Adam J. Biacchi, Dimitri D. Vaughn, Raymond Edward Schaak

Research output: Contribution to journalArticle

92 Citations (Scopus)

Abstract

Tin sulfide, SnS, is a narrow band gap semiconductor comprised of inexpensive, earth abundant, and environmentally benign elements that is emerging as an important material for a diverse range of applications in solar energy conversion, energy storage, and electronics. Relative to many comparable systems, much less is known about the factors that influence the synthesis or morphology-dependent properties of SnS nanostructures.
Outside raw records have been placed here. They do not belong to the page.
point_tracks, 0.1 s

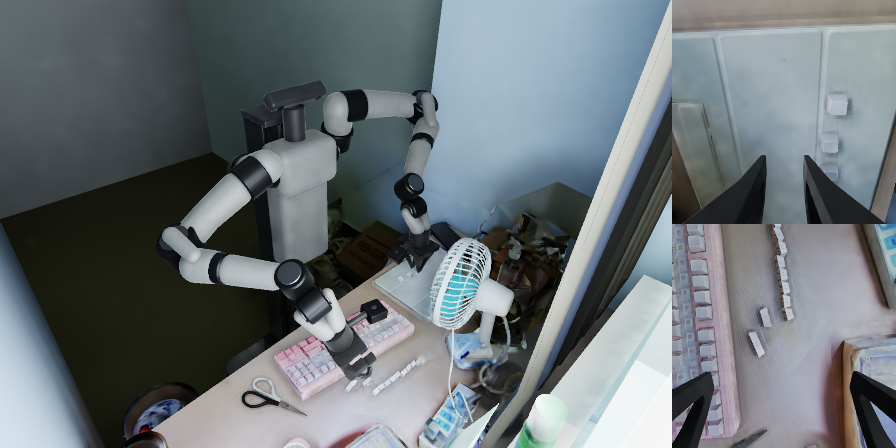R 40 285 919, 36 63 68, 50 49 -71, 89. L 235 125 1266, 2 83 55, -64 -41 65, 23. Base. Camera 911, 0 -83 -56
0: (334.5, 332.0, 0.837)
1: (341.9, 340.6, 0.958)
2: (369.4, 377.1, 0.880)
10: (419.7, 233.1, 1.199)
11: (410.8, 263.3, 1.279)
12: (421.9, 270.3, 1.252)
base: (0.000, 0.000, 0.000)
Here, we report the synthesis of colloidal SnS cubes, spherical polyhedra, and sheets and demonstrate their activity for the photocatalytic degradation of methylene blue. We also study their morphology-dependent polymorphism using an in-depth crystallographic analysis that correlates high-resolution TEM data of individual nanocrystals with ensemble-based electron diffraction and powder XRD data. These studies reveal that the crystal structure adopted by the SnS cubes and spherical polyhedra is expanded along the a and b axes and contracted along c, converging on a pseudotetragonal cell that is distinct from that of orthorhombic α-SnS, the most stable polymorph. All of the peaks observed in powder XRD patterns that are often interpreted as originating from a mixture of metastable zincblende-type SnS and α-SnS can instead be accounted for by this single-phase pseudotetragonal modification, and this helps to rationalize discrepancies that exist between theoretical predictions of SnS polymorph stability and interpretations of experimental diffraction data. This same crystallographic analysis also indicates the morphologies of the nanocrystals and the facets by which they are bound, and it reveals that the SnS cubes form through selective overgrowth of spherical polyhedral seeds.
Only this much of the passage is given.